Updating the post-COVID-19 playbook for M&A. M&A can help the medtech industry improve value creation, but reconfiguring a portfolio is daunting and companies will need to adapt their approaches to dealmaking to the current macroeconomic environment. For example, earnings growth—rather than simply top-line growth—is driving the valuations of large companies, which is, in turn, shrinking the pool of attractive potential targets. Despite this and other challenges, the current environment is promising for medtech M&A because high-growth companies are more affordable.
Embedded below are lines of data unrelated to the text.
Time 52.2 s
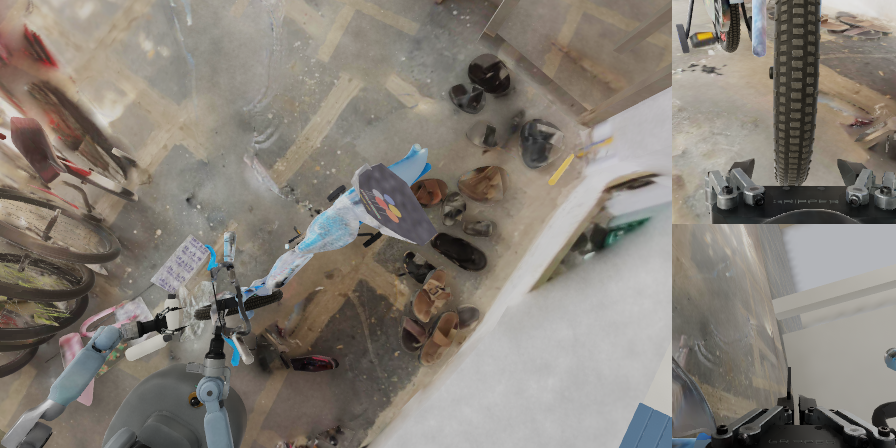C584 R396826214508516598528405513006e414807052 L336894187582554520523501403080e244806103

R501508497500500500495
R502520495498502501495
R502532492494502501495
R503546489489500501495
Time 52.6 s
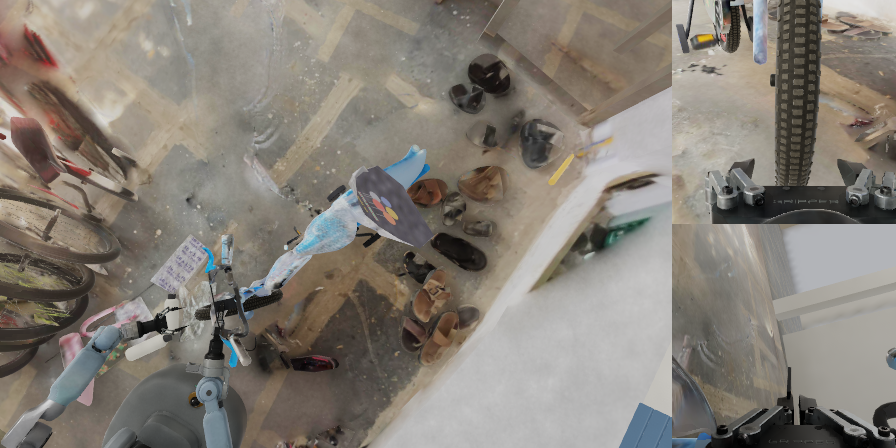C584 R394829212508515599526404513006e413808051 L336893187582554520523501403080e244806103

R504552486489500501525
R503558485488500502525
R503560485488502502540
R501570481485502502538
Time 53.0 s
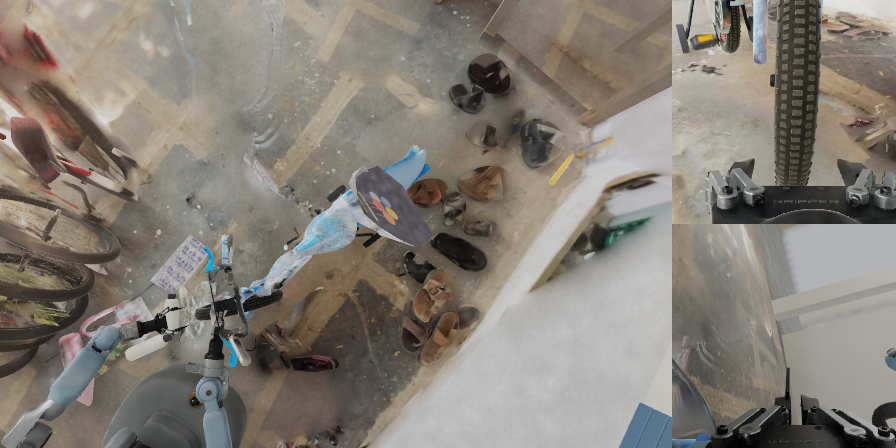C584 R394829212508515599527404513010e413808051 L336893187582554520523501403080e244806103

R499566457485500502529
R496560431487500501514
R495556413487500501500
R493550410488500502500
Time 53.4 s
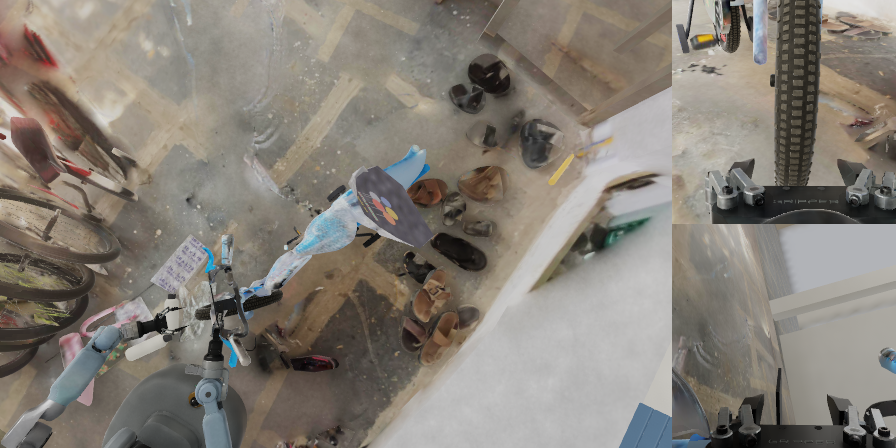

Medtech leaders could reconsider the value of large deals, more selectively target programmatic M&A, and invest more corporate venture capital to access early-stage innovations. Medtech leaders could also divest businesses and rebalance their portfolios.
Competing in China. China will continue to be a critical market for multinational medtech companies, but the growth path has become more complex and challenging. Commercial pressures are mounting as a result of volume-based procurement, shifts in hospital reimbursements, coordinated localization efforts, and intensifying competition from China-based companies. Yet many general managers of multinational medtechs’ China-based businesses remain confident about the opportunities. Multinationals in China can consider strengthening and building new value-chain capabilities that fuel commercial results. A fresh look at value creation in China can frame a holistic discussion on the opportunities while opening the aperture beyond traditional strategic moves.
At its core, medtech is an industry in which companies can do well by doing good. With a clear vision, a passion for innovation and excellence, and a steady guiding hand, medtech leaders can chart their next path of value creation for the benefit of patients and stakeholders.